In Nina Toussaint and Massimo Iannetta‘s documentary “The Decomposition of the Soul” two ex-inmates of Berlin-Hohenschonhausen, one of the most infamous Stasi prisons of East Germany, revisit the site of their incarceration. Sigrid Paul was arrested for harboring escapees from the Soviet zone, and once imprisoned was continually promised and denied a reunion with her sick child in West Germany; Hartmut Richter was detained for transporting political dissenters across the border and spent fifteen years behind bars. As they walk through airless cells, hallways, and interrogation rooms where psychological torture was daily meted out, they explain the prison’s grueling routine, constant surveillance, and their tormentors’ methods.
The Stasis’ main technique was instilling in its prisoners total tedium and obedience by prohibiting any stimulation, knowledge of the outside world, or the right to a fair trial – forcing them to sit motionless for hours on end was one of the basic forms of mental debilitation. For “reeducation” purposes people like Paul and Richter were subjected to daylong interrogation sessions, a method of simultaneous information gathering and “decomposition of the soul” not unlike Conrad’s manipulative, double-speaking Councilor Mikulin from “Under Western Eyes.” The detached recounting of these terrors is penetrating – sporadically complemented by voiceover reading the prison memoirs of Jurgen Fuchs, “Decomposition” subtly but unforgettably documents the totalitarianism of the East German police state.
By returning to the scene of the crime, “Decomposition” recalls 2003’s “S21: The Khmer Rouge Killing Machine,” in which two survivors of the Cambodian genocide revisit the camp where they narrowly escaped death. The difference between the films is conceptual and strategic: in “S21” the survivors confront their former captors who must somehow explain their horrific practices, even if no explanation can ever be satisfactory; but in “Decomposition” only the victims inhabit the eerily empty Berlin-Hohenschonhausen, currently serving, like S21, as a memorial. Their tormentors noticeably absent (many still refuse to acknowledge their participation in the Stasi, although investigations into their ranks and activities have been ongoing since the fall of the Berlin Wall), Paul and Richter engage in no dramatic human-to-human encounters weighted with the horror of the past but instead act as scarred tour guides; the filmmakers’ camera often works as an independent surveyor struggling to impart the dehumanizing effects of a haunted environment, scanning chamber walls and doorways with meticulous pans and tracking shots.

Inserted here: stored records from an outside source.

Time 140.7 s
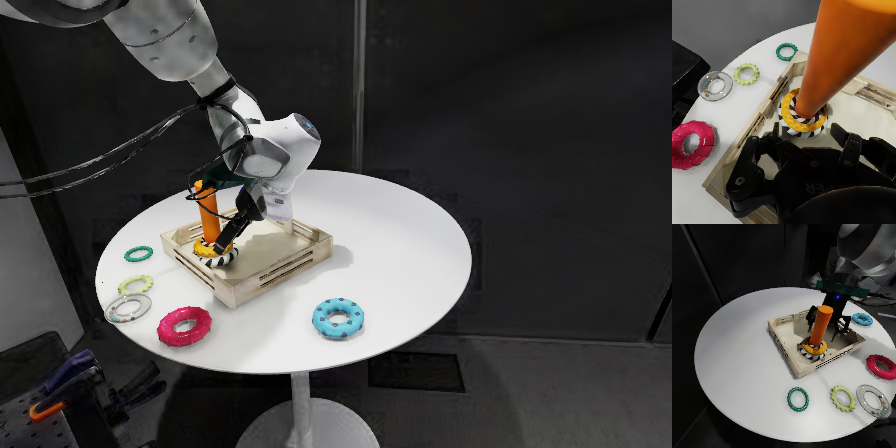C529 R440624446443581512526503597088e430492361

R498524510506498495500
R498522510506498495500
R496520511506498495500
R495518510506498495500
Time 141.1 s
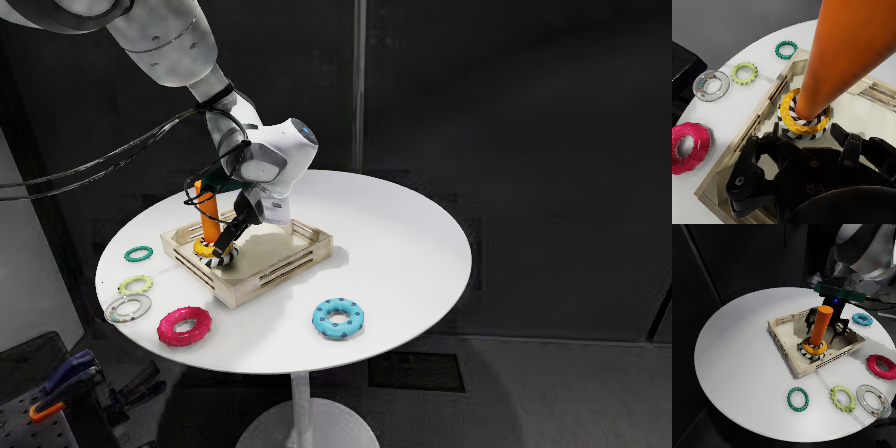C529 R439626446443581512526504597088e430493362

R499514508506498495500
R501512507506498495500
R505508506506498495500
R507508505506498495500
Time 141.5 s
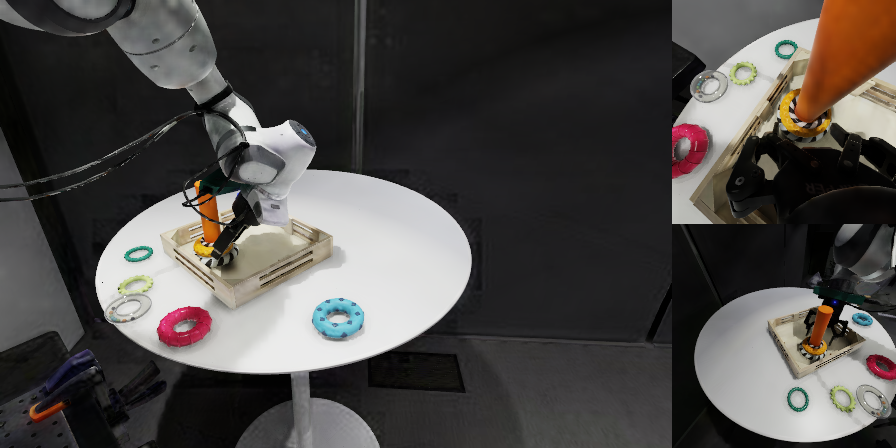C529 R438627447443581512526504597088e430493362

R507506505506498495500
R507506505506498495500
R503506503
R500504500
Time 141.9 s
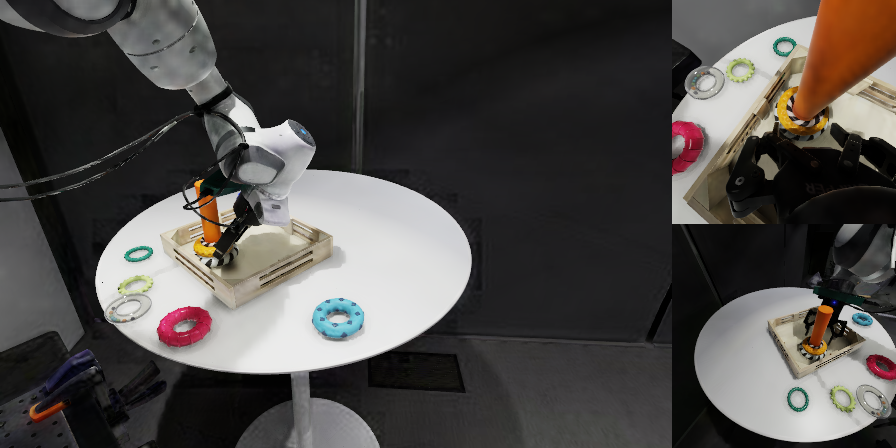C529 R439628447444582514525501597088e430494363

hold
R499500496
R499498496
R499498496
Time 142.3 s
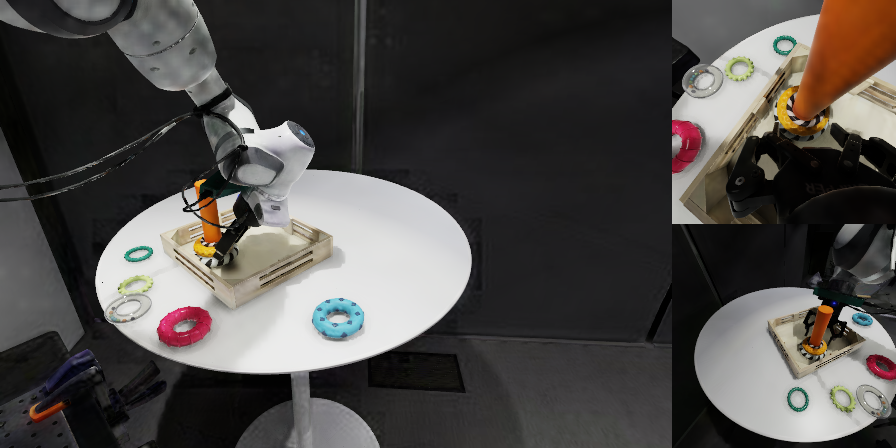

“Decomposition”‘s approach is thus clinically architectural as compared to a more standard documentary like “S21,” but not a degree less human for that. Going over the vestiges of the cruelest and most extreme authoritarianism, Toussaint and Iannetta create a vivid, harrowing testimony from a bare minimum of visual evidence. When “Decomposition” ends with shots of the trees and sky withheld from Paul and Richter, and those like them, for so many years, it painfully depicts an intensely muted celebration of freedom after a seeming lifetime of confinement.